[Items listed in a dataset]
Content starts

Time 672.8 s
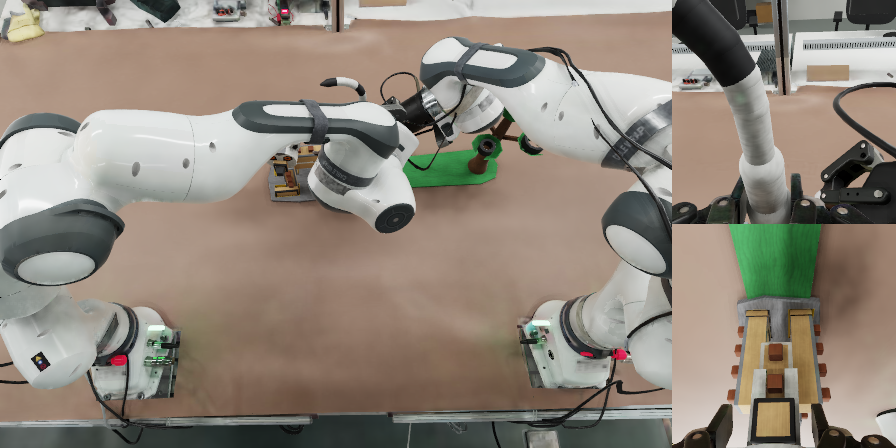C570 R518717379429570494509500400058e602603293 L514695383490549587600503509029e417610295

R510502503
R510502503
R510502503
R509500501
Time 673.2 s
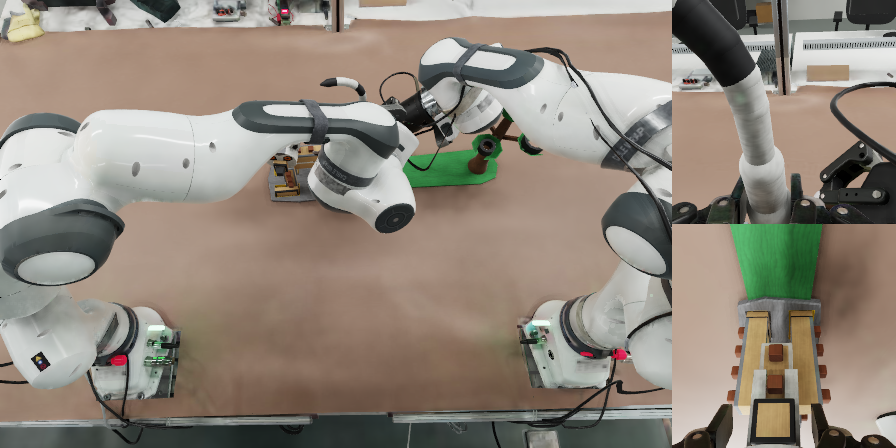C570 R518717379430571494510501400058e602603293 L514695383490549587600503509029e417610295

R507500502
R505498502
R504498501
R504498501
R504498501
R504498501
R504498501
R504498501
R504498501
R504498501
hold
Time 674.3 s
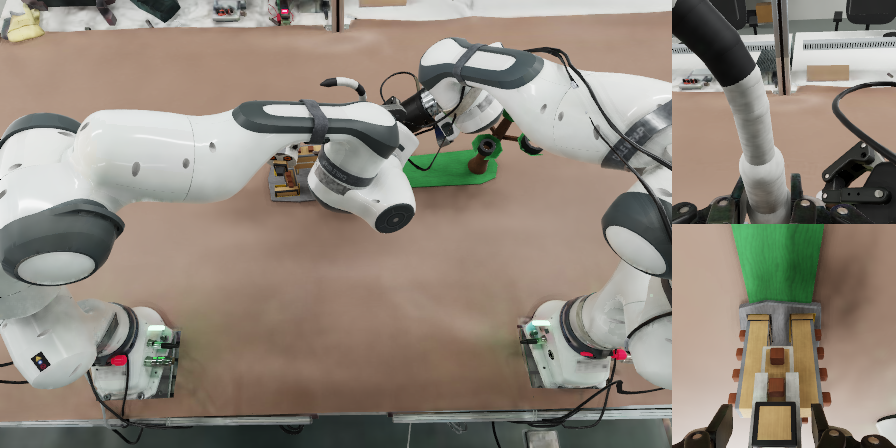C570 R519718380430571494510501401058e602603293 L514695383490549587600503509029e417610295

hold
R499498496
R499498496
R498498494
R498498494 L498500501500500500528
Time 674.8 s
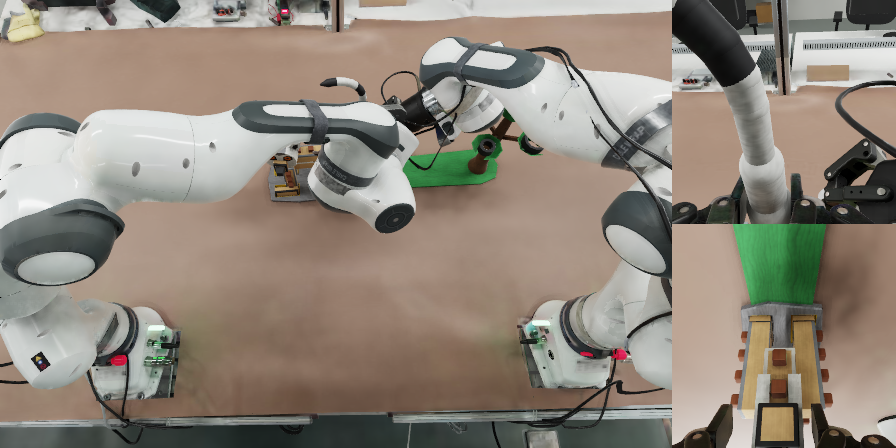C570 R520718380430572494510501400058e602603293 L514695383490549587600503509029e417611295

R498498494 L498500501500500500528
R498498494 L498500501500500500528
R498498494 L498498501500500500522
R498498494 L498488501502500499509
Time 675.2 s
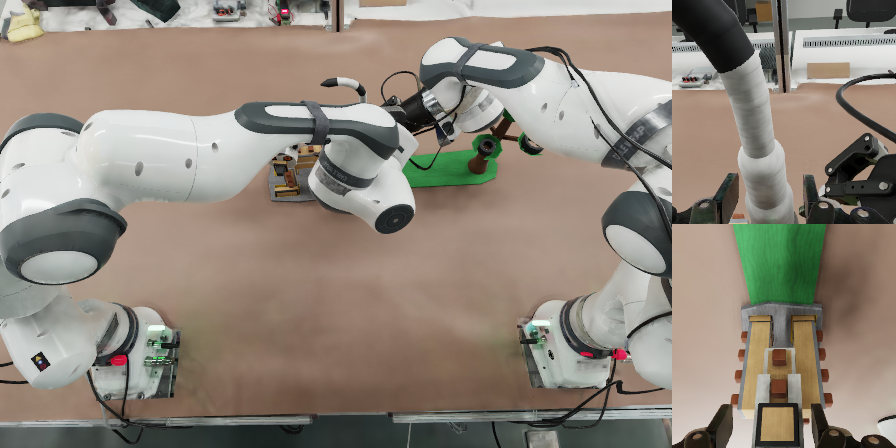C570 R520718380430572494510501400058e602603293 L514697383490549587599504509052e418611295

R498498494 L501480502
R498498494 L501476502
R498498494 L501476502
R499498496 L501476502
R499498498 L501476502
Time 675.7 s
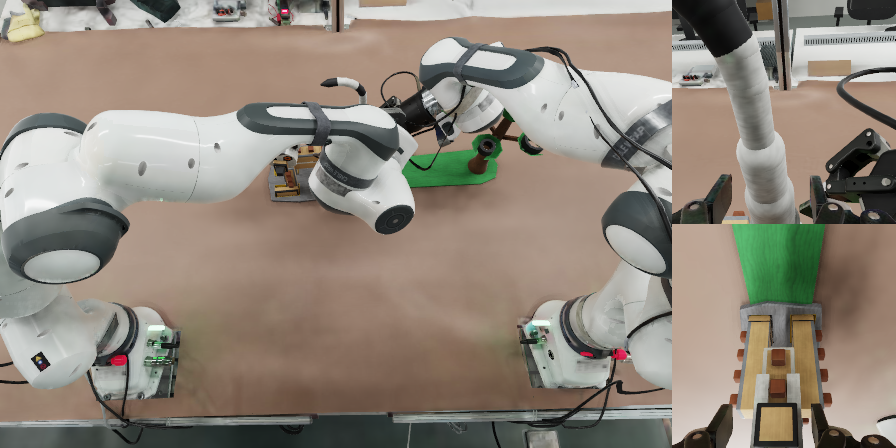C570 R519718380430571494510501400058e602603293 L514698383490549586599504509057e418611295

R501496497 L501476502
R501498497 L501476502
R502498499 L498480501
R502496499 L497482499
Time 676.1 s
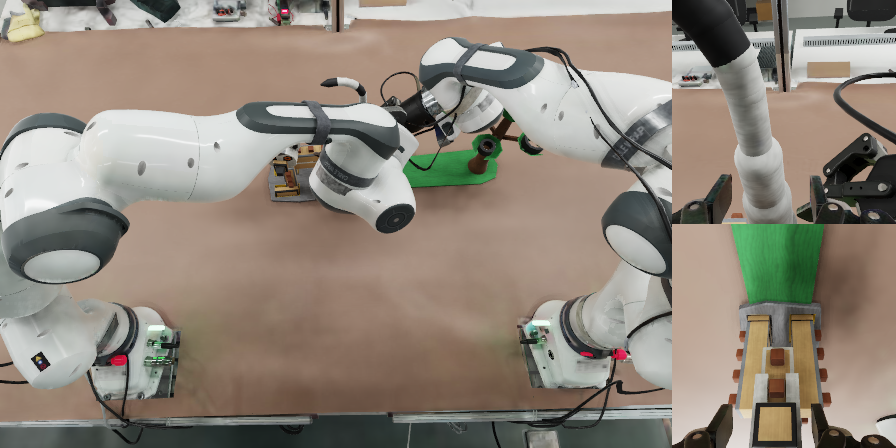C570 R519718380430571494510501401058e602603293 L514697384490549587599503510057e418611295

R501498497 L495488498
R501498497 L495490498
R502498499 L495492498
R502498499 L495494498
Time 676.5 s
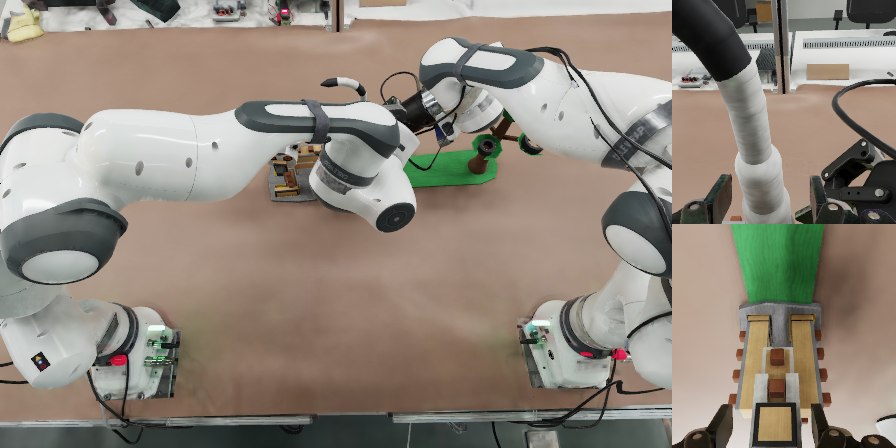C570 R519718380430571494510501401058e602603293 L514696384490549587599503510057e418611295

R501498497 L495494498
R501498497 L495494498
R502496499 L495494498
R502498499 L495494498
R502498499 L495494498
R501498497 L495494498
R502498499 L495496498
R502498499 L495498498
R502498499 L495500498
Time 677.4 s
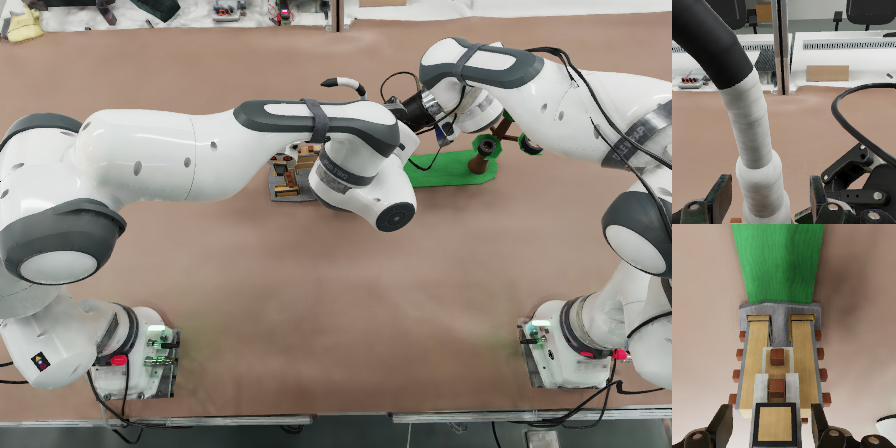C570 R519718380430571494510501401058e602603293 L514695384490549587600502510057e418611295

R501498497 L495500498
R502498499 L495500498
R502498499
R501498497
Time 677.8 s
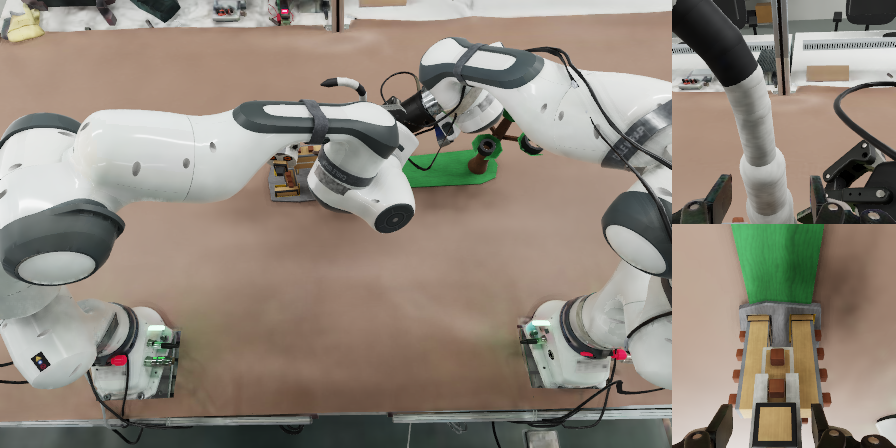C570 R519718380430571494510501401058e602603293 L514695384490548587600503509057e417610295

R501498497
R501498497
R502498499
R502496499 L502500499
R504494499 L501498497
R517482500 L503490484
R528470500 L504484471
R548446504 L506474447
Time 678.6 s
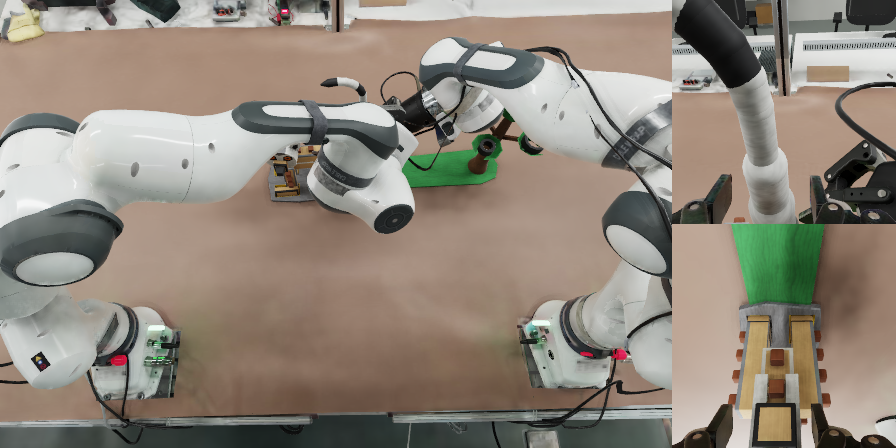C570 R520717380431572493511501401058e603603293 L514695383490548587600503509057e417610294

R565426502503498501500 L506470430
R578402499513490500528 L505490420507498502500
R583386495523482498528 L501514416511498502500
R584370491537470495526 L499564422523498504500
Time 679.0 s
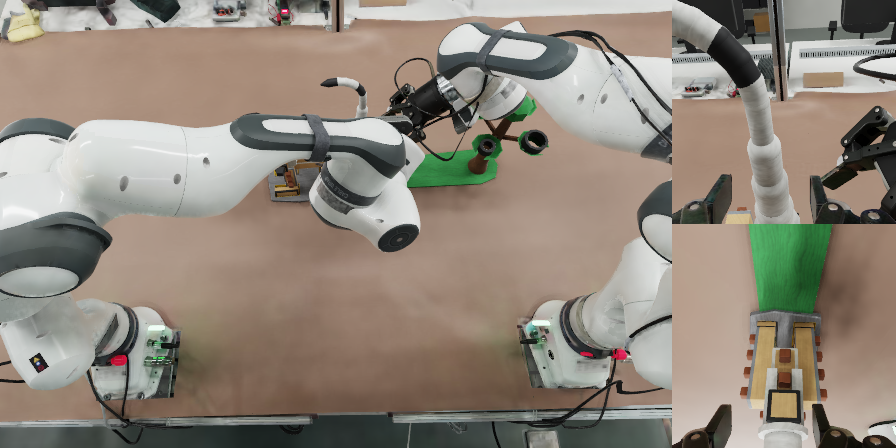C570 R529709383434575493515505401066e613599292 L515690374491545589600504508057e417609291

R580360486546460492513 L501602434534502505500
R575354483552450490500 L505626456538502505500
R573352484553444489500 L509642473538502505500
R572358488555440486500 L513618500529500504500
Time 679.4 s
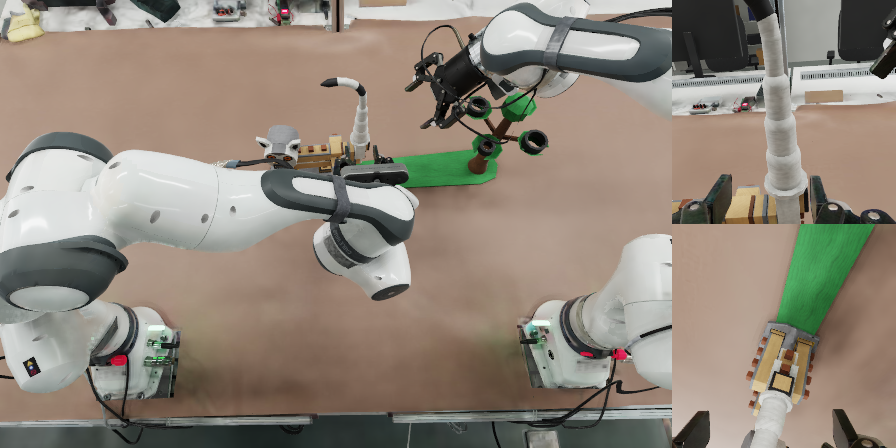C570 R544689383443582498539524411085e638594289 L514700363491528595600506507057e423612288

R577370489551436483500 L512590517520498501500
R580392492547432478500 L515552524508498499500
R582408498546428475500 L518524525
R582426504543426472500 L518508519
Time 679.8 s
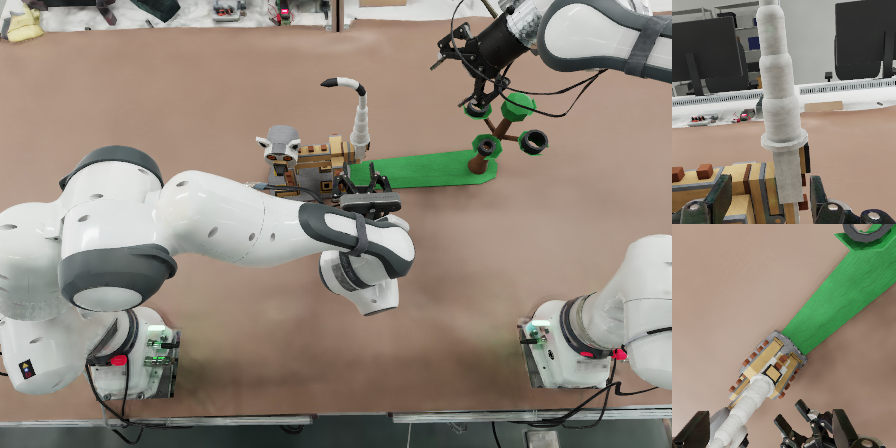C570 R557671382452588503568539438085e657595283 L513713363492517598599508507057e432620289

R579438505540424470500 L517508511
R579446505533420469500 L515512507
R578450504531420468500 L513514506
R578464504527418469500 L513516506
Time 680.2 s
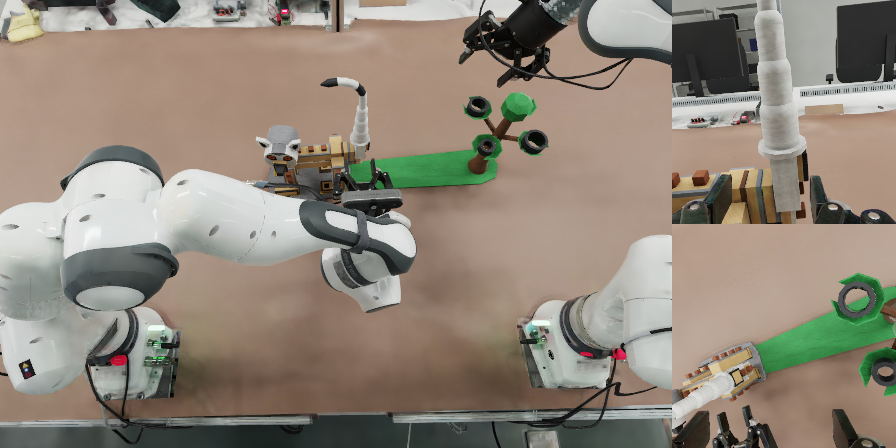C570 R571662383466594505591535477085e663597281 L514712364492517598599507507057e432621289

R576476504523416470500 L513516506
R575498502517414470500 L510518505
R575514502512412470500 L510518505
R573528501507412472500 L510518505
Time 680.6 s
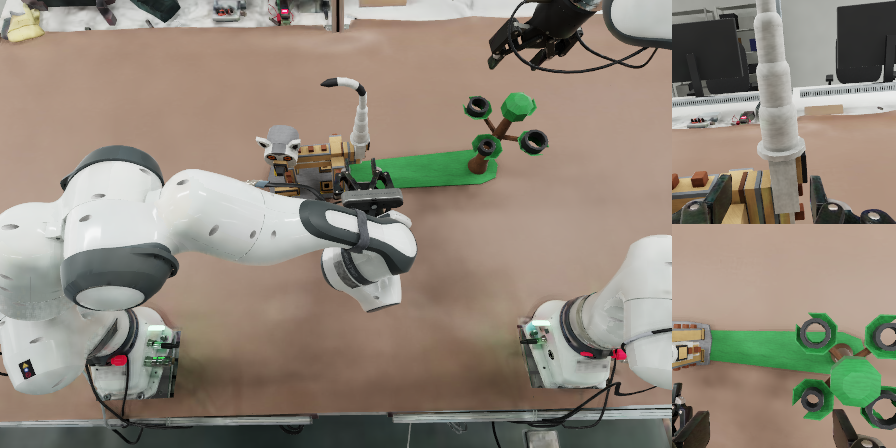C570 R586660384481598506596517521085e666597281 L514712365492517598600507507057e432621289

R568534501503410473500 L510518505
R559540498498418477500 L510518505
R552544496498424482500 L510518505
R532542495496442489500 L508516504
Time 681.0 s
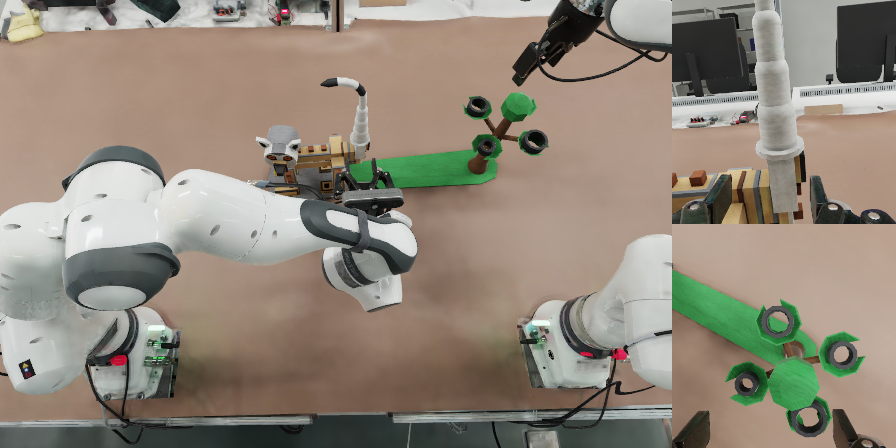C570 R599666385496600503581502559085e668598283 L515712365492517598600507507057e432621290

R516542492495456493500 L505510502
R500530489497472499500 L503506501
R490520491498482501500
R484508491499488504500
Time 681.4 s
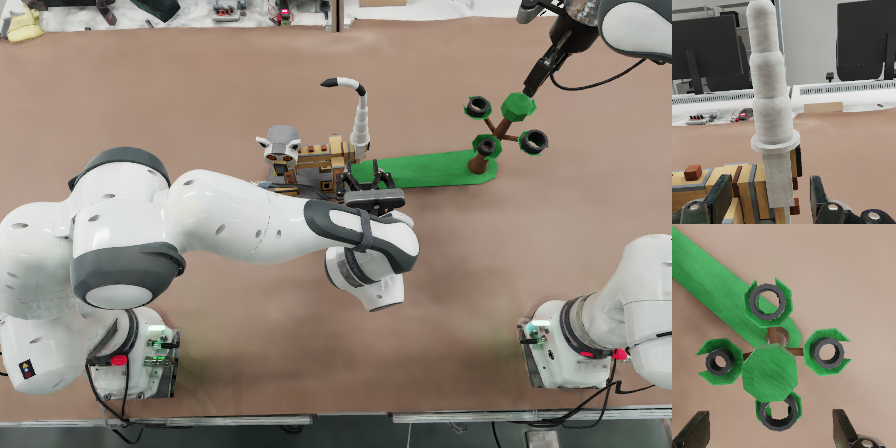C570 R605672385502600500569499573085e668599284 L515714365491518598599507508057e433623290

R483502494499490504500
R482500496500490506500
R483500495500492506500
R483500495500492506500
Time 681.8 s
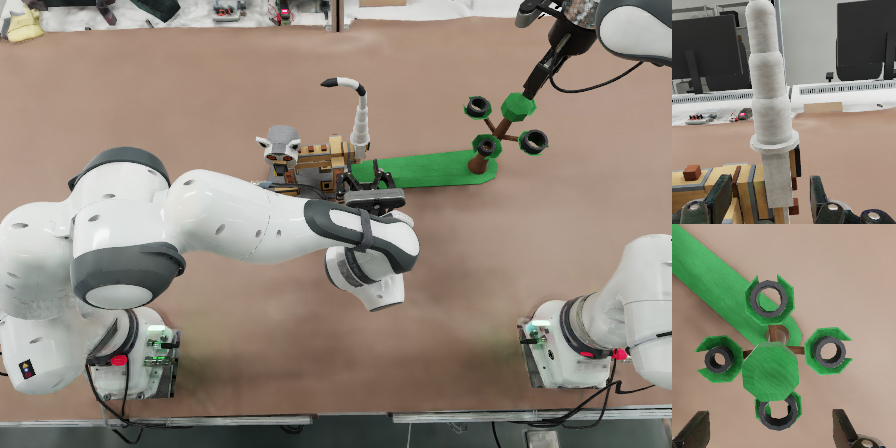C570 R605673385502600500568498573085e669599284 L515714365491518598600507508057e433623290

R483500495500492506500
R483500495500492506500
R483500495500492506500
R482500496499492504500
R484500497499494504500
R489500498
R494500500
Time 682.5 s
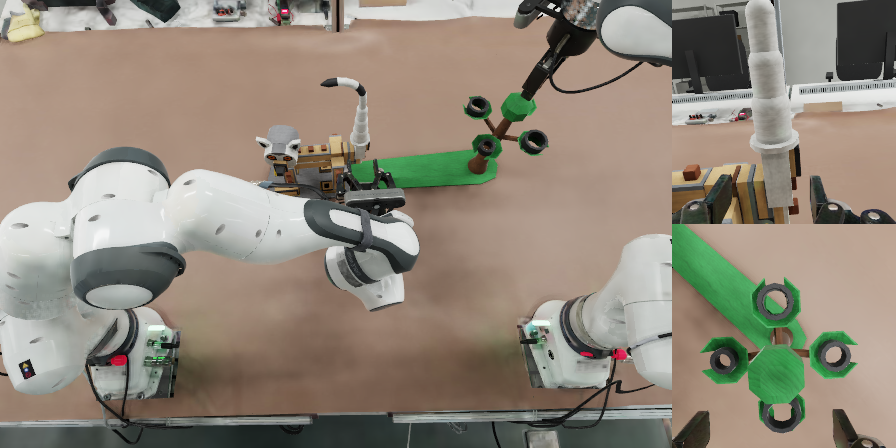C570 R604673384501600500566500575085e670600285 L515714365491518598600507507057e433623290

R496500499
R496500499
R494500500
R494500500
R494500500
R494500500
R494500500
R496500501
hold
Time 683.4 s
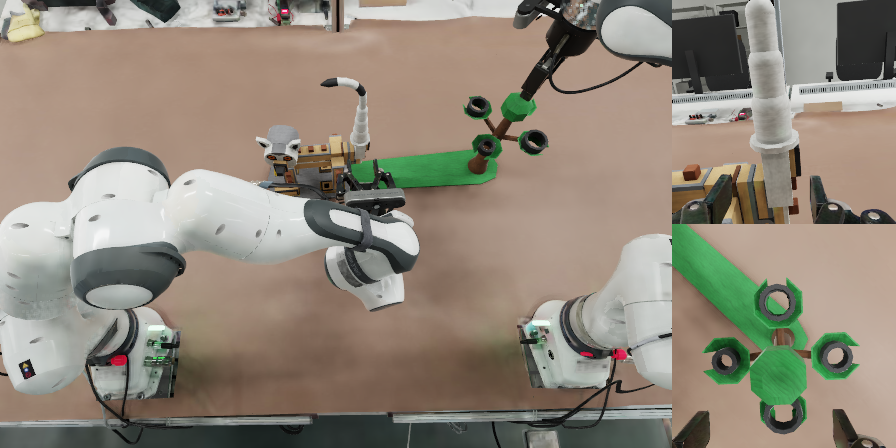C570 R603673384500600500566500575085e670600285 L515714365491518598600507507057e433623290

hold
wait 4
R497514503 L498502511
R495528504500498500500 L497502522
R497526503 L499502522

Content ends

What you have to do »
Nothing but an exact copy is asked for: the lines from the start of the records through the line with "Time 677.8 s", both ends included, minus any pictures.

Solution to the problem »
Time 672.8 s
C570 R518717379429570494509500400058e602603293 L514695383490549587600503509029e417610295

R510502503
R510502503
R510502503
R509500501
Time 673.2 s
C570 R518717379430571494510501400058e602603293 L514695383490549587600503509029e417610295

R507500502
R505498502
R504498501
R504498501
R504498501
R504498501
R504498501
R504498501
R504498501
R504498501
hold
Time 674.3 s
C570 R519718380430571494510501401058e602603293 L514695383490549587600503509029e417610295

hold
R499498496
R499498496
R498498494
R498498494 L498500501500500500528
Time 674.8 s
C570 R520718380430572494510501400058e602603293 L514695383490549587600503509029e417611295

R498498494 L498500501500500500528
R498498494 L498500501500500500528
R498498494 L498498501500500500522
R498498494 L498488501502500499509
Time 675.2 s
C570 R520718380430572494510501400058e602603293 L514697383490549587599504509052e418611295

R498498494 L501480502
R498498494 L501476502
R498498494 L501476502
R499498496 L501476502
R499498498 L501476502
Time 675.7 s
C570 R519718380430571494510501400058e602603293 L514698383490549586599504509057e418611295

R501496497 L501476502
R501498497 L501476502
R502498499 L498480501
R502496499 L497482499
Time 676.1 s
C570 R519718380430571494510501401058e602603293 L514697384490549587599503510057e418611295

R501498497 L495488498
R501498497 L495490498
R502498499 L495492498
R502498499 L495494498
Time 676.5 s
C570 R519718380430571494510501401058e602603293 L514696384490549587599503510057e418611295

R501498497 L495494498
R501498497 L495494498
R502496499 L495494498
R502498499 L495494498
R502498499 L495494498
R501498497 L495494498
R502498499 L495496498
R502498499 L495498498
R502498499 L495500498
Time 677.4 s
C570 R519718380430571494510501401058e602603293 L514695384490549587600502510057e418611295

R501498497 L495500498
R502498499 L495500498
R502498499
R501498497
Time 677.8 s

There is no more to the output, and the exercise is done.